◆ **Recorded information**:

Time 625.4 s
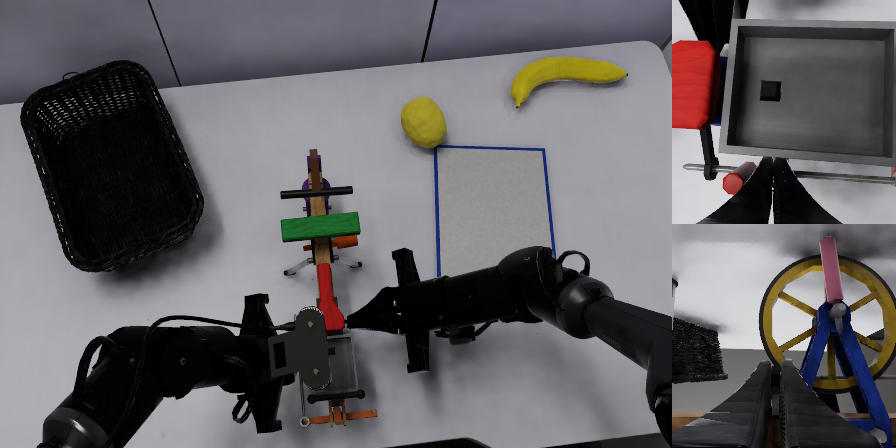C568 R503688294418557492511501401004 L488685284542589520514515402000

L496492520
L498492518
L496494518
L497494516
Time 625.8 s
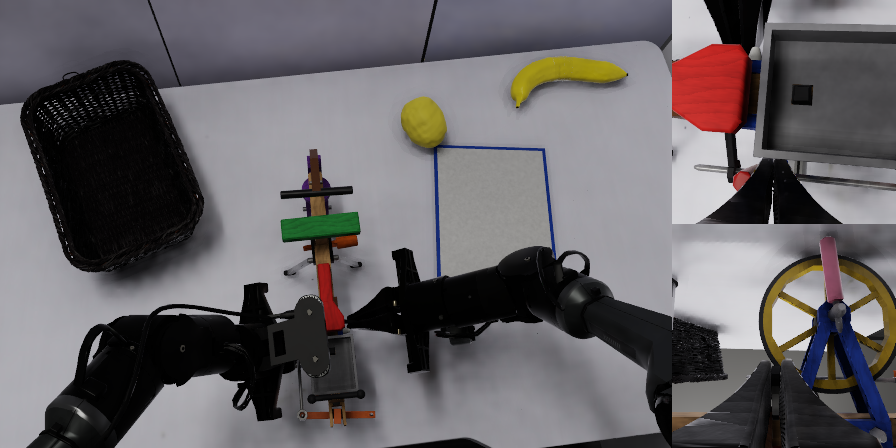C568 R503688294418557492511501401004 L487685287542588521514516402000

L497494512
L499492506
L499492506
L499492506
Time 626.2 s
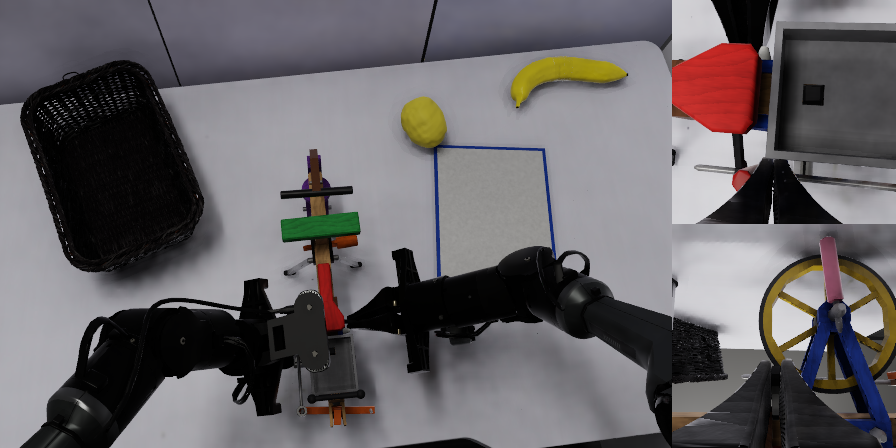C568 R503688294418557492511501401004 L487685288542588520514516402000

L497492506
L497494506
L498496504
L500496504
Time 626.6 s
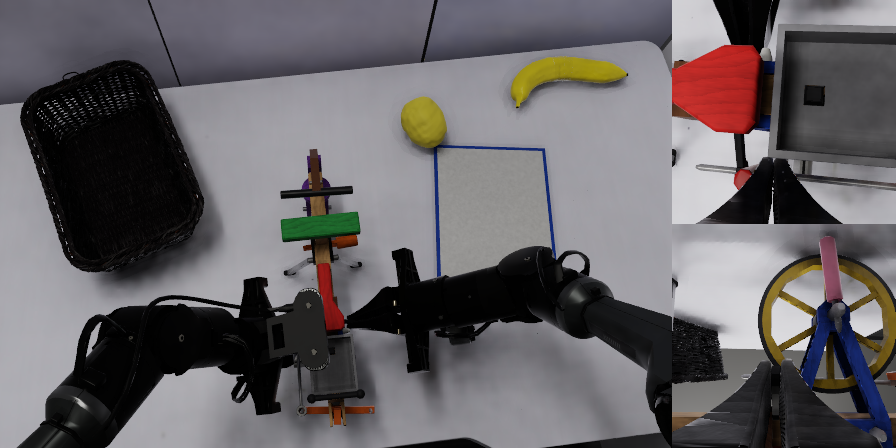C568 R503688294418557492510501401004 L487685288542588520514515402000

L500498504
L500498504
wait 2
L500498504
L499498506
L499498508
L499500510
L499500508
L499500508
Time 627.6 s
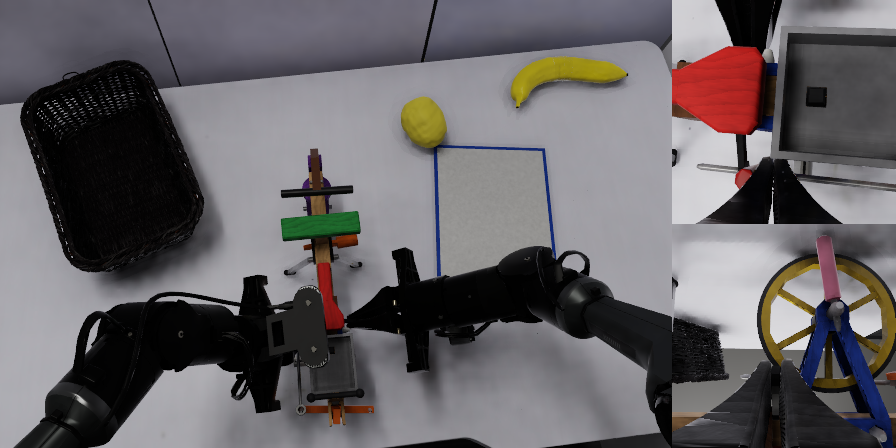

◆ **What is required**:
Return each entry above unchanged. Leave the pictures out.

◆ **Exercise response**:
Time 625.4 s
C568 R503688294418557492511501401004 L488685284542589520514515402000

L496492520
L498492518
L496494518
L497494516
Time 625.8 s
C568 R503688294418557492511501401004 L487685287542588521514516402000

L497494512
L499492506
L499492506
L499492506
Time 626.2 s
C568 R503688294418557492511501401004 L487685288542588520514516402000

L497492506
L497494506
L498496504
L500496504
Time 626.6 s
C568 R503688294418557492510501401004 L487685288542588520514515402000

L500498504
L500498504
wait 2
L500498504
L499498506
L499498508
L499500510
L499500508
L499500508
Time 627.6 s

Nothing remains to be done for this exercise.